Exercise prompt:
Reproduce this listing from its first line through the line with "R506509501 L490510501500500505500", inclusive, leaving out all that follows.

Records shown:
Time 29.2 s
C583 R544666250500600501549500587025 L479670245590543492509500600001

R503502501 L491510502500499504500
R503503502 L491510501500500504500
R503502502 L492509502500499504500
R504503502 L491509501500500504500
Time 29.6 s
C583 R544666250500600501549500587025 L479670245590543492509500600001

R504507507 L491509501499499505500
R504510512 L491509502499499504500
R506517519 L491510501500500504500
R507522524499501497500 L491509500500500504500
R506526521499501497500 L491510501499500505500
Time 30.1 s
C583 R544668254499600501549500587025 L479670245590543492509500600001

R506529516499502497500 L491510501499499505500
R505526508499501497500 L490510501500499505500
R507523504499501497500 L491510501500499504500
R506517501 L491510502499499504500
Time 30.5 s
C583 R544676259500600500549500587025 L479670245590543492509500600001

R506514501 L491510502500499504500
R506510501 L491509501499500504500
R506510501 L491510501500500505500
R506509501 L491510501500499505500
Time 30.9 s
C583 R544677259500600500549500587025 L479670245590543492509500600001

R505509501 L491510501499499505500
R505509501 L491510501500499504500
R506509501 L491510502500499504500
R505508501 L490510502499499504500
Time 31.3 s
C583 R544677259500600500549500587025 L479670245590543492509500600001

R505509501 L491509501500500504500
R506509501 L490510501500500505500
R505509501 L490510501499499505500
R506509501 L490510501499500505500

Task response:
Time 29.2 s
C583 R544666250500600501549500587025 L479670245590543492509500600001

R503502501 L491510502500499504500
R503503502 L491510501500500504500
R503502502 L492509502500499504500
R504503502 L491509501500500504500
Time 29.6 s
C583 R544666250500600501549500587025 L479670245590543492509500600001

R504507507 L491509501499499505500
R504510512 L491509502499499504500
R506517519 L491510501500500504500
R507522524499501497500 L491509500500500504500
R506526521499501497500 L491510501499500505500
Time 30.1 s
C583 R544668254499600501549500587025 L479670245590543492509500600001

R506529516499502497500 L491510501499499505500
R505526508499501497500 L490510501500499505500
R507523504499501497500 L491510501500499504500
R506517501 L491510502499499504500
Time 30.5 s
C583 R544676259500600500549500587025 L479670245590543492509500600001

R506514501 L491510502500499504500
R506510501 L491509501499500504500
R506510501 L491510501500500505500
R506509501 L491510501500499505500
Time 30.9 s
C583 R544677259500600500549500587025 L479670245590543492509500600001

R505509501 L491510501499499505500
R505509501 L491510501500499504500
R506509501 L491510502500499504500
R505508501 L490510502499499504500
Time 31.3 s
C583 R544677259500600500549500587025 L479670245590543492509500600001

R505509501 L491509501500500504500
R506509501 L490510501500500505500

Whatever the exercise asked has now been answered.